Sabemos que a Terra está em movimento e o sol está parado (...) (p. 2). Neste caso, caberia dizer que o Sol está parado em relação à Terra. Os movimentos são sempre relativos.

Ao apresentar os conceitos científicos, o grupo faz com muita propriedade. Busca dar muitos exemplos à medida que introduz as explicações, sobretudo sobre os fusos horários.

Imaginemos o planeta Terra com uma esfera perfeita. Agora vamos dividi-la em 24 partes iguais, de norte a sul ao longo dos meridianos; cada parte parece-se com gomos de mexerica ou poça, e cada gomo desse recebe o nome de fuso-horário (p. 2).

Percebo que estes conceitos poderiam ter sido apoiados em ilustrações, que tornariam as explicações ainda mais claras. Essas ilustrações poderiam ser facilmente feitas pelo grupo ou encontradas na internet.

Mas se por um lado os alunos não utilizam ilustrações, por outro traz elementos do dia-a-dia da criança para dar as explicações.

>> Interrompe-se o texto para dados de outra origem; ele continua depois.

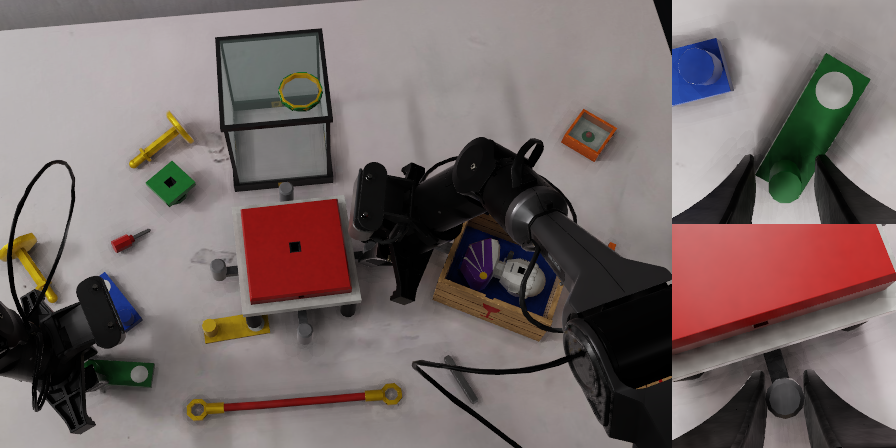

Buscam exemplos de coisas que a criança conhece, como por exemplo, gomos de mexerica ou poncã, lanterna, varinha e esfera. Esses mesmos elementos são trazidos pelos alunos quando fazem o experimento em sala de aula sobre o projeto (item 6.2.6, p. 133). Isso demonstra uma preocupação do grupo em estabelecer um elo entre a história infantil e o processo de ensino- aprendizagem da criança por meio do experimento.